Crêt Malherbe Crêt des Loives, Croix des
Séchères et chapelle St-Apollinaire depuis St-Romain

Crêt Malherbe Crêt des Loives, Croix des
Séchères et chapelle St-Apollinaire depuis St-Romain

  • Altitude départ : 540
  • Altitude sommet : 946
  • Dénivelé : 695
  • Distance : 19,5 km
  • Temps de montée : 3h30
  • Temps de descente : 3h15
  • Orientation : Toutes
  • Balisage : Rare à la montée (quelques marques jaunes = m.j.). Plus fourni à la descente (m.j. et bout de GR). Voir le topo.
  • Itinéraire :
    • possible avec des enfants
    • en boucle

Itinéraire

Au cœur des Monts du Lyonnais, le Crêt Malherbe (946m), talonné par son proche voisin le Crêt des Loives (936m), en est certes le plus haut sommet (le plus connu Signal de St-André (934m) ne venant qu’en 3e position). Mais plus encore que ces très modestes sommets, ce sont les itinéraires qui les relient, souvent en crête ou en balcon, avec leurs superbes vues proches (Pilat, vallée du Gier, Monts de Tarare…) ou lointaines (des Alpes au Massif Central), qui font pour l’essentiel le charme si spécifique de ces randonnées.


Montée : Face à l’église de St-Romain, descendre à main droite la petite rue du Pavé Bouché. Tourner ensuite à droite jusqu’au carrefour, puis prendre à gauche la D65, direction Marcenod. À la croix en fer forgé, quitter cette route pour le chemin qui descend à gauche (W) derrière la croix. Après un petit pont, remonter en face (SW, chemin dallé). À la ferme, prendre la large piste à droite. Traverser ensuite le hameau du Jaboulay (580m), prendre la route à droite puis la quitter aussitôt pour le chemin herbeux à gauche (m.j.). Quand il bute sur la D65, la suivre à gauche sur 15m puis s’engager sur le chemin montant à droite (m.j.). Vers 735m, ne pas descendre à la maison isolée mais continuer la montée à droite (dalles). À la route, faire quelques m à droite jusqu’à la Croix Bicouri (825m).

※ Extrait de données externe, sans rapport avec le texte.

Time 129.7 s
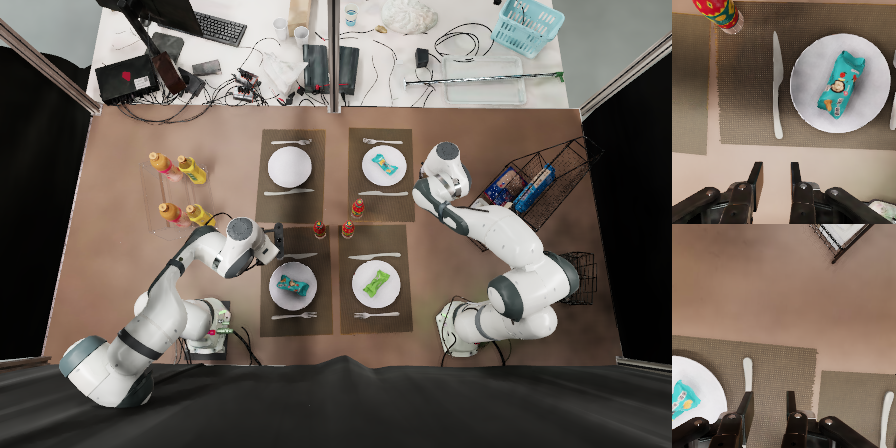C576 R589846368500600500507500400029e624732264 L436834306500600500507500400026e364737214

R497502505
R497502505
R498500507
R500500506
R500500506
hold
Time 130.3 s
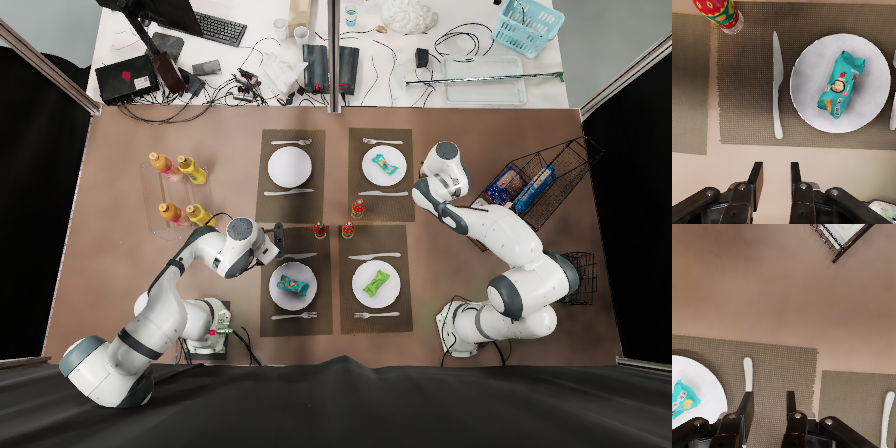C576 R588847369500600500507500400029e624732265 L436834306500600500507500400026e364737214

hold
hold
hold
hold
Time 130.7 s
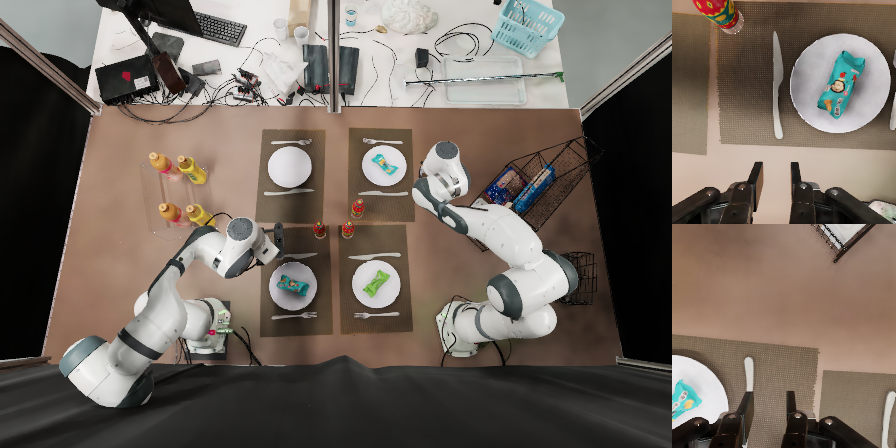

Traverser et poursuivre en face (W, dir. Les Loives). Après 20m env. prendre la route à droite, dépasser la grosse ferme puis continuer en face (NW), derrière le hangar qu’on laisse à gauche. Ce chemin mène au hameau (visible) de la Dionnière. Le traverser jusqu’au carrefour (croix, 842m.) ; là, emprunter la petite route » à droite (NE) qui mène à la Thomassière (850m). Poursuivre dans ce hameau jusqu’à la croix de pierre, où on s’engage à droite sur un petit chemin herbeux entre deux murs de pierres (NNE). C’est la "voie des pierres mégalithiques" (à trouver… il y a un panneau un peu plus loin !).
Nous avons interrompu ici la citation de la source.